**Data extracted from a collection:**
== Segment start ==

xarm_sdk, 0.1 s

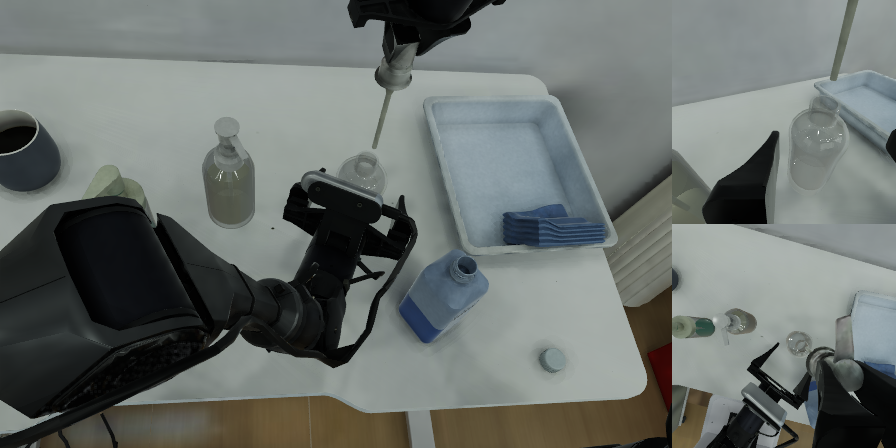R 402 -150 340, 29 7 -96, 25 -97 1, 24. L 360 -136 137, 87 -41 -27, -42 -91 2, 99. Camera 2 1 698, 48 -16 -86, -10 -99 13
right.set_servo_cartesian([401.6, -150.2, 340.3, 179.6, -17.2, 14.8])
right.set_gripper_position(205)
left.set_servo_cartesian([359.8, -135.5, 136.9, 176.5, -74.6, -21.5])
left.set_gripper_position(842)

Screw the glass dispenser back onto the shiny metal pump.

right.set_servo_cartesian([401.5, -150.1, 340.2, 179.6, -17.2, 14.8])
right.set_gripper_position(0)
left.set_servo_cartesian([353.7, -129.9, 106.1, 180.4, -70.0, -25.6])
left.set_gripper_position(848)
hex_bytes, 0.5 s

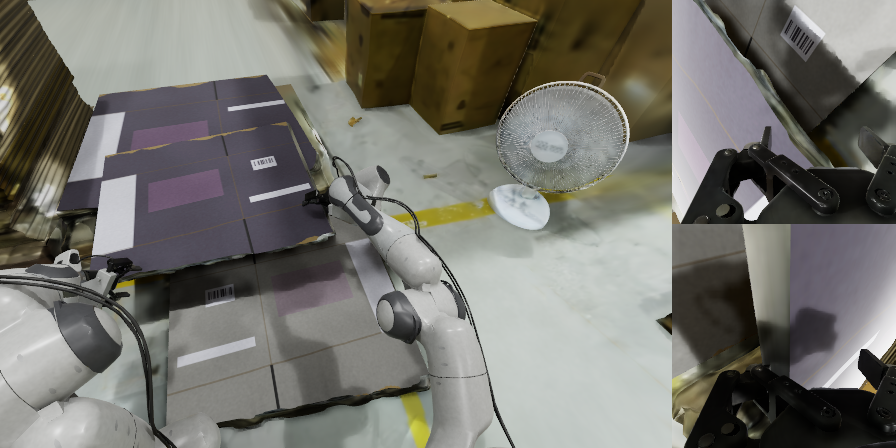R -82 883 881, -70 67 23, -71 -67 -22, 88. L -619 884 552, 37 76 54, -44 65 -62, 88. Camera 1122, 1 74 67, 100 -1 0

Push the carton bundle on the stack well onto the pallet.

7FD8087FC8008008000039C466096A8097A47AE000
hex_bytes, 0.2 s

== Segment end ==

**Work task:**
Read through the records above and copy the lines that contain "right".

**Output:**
right.set_servo_cartesian([401.6, -150.2, 340.3, 179.6, -17.2, 14.8])
right.set_gripper_position(205)
right.set_servo_cartesian([401.5, -150.1, 340.2, 179.6, -17.2, 14.8])
right.set_gripper_position(0)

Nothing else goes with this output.